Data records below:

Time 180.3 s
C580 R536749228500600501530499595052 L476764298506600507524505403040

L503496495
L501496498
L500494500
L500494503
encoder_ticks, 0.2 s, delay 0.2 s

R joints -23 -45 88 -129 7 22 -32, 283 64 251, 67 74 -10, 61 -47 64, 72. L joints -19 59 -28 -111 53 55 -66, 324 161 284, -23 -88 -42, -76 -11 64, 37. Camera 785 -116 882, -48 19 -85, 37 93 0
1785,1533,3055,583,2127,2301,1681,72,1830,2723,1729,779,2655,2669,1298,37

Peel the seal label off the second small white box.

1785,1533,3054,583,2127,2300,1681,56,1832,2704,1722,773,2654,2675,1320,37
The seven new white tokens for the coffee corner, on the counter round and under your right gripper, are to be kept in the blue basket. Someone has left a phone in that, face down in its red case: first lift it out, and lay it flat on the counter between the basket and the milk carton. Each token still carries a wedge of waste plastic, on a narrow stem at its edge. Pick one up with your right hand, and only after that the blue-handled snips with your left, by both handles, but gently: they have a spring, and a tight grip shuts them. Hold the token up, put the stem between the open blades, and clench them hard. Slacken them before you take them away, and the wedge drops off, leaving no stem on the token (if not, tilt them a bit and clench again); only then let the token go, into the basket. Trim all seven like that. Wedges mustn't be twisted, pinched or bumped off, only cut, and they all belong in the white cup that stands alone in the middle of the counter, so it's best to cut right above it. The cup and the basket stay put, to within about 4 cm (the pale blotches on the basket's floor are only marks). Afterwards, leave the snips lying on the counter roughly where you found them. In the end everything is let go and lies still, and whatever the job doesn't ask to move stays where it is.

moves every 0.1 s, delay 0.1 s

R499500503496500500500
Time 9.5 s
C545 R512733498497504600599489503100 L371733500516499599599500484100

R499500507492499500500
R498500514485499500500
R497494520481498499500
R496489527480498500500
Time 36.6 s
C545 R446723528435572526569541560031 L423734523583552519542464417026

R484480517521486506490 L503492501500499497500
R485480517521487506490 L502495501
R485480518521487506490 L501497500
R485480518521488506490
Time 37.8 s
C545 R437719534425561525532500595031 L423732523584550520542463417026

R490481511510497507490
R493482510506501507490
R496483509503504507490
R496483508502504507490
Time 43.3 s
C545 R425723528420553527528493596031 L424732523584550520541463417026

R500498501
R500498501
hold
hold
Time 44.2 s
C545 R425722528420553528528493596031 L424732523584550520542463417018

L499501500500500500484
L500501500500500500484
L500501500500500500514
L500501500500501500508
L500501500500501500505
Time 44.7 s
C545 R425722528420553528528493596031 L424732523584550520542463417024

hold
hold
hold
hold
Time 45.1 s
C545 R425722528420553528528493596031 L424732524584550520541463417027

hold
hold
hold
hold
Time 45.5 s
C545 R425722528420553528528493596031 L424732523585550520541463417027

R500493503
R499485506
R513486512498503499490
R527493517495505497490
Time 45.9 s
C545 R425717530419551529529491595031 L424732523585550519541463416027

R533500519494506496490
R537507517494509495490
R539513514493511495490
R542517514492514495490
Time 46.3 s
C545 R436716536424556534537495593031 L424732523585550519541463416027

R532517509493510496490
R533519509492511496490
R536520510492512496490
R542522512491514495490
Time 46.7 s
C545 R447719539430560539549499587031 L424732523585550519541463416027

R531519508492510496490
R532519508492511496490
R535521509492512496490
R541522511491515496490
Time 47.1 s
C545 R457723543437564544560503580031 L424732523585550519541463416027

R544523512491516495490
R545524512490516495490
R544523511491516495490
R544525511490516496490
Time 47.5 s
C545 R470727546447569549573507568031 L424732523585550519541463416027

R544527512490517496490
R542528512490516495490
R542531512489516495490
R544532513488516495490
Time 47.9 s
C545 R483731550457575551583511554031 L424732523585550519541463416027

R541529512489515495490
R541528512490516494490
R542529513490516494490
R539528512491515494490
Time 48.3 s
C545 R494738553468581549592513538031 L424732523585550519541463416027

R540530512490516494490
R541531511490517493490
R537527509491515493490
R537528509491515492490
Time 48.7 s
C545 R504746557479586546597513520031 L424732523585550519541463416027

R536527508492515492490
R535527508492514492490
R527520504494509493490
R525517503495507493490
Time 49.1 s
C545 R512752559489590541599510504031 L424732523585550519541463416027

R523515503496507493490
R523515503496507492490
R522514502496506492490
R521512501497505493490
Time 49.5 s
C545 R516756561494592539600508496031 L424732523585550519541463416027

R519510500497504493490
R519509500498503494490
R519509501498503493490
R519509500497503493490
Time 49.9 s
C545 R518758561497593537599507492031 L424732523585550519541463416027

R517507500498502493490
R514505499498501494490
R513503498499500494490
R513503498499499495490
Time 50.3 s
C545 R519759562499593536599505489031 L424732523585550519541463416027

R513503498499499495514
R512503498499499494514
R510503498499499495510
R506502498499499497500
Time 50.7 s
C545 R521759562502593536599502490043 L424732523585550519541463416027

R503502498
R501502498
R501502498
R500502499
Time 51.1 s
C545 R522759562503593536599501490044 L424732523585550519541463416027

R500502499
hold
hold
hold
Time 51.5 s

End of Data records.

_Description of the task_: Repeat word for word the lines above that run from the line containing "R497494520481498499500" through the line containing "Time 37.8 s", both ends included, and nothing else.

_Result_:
R497494520481498499500
R496489527480498500500
Time 36.6 s
C545 R446723528435572526569541560031 L423734523583552519542464417026

R484480517521486506490 L503492501500499497500
R485480517521487506490 L502495501
R485480518521487506490 L501497500
R485480518521488506490
Time 37.8 s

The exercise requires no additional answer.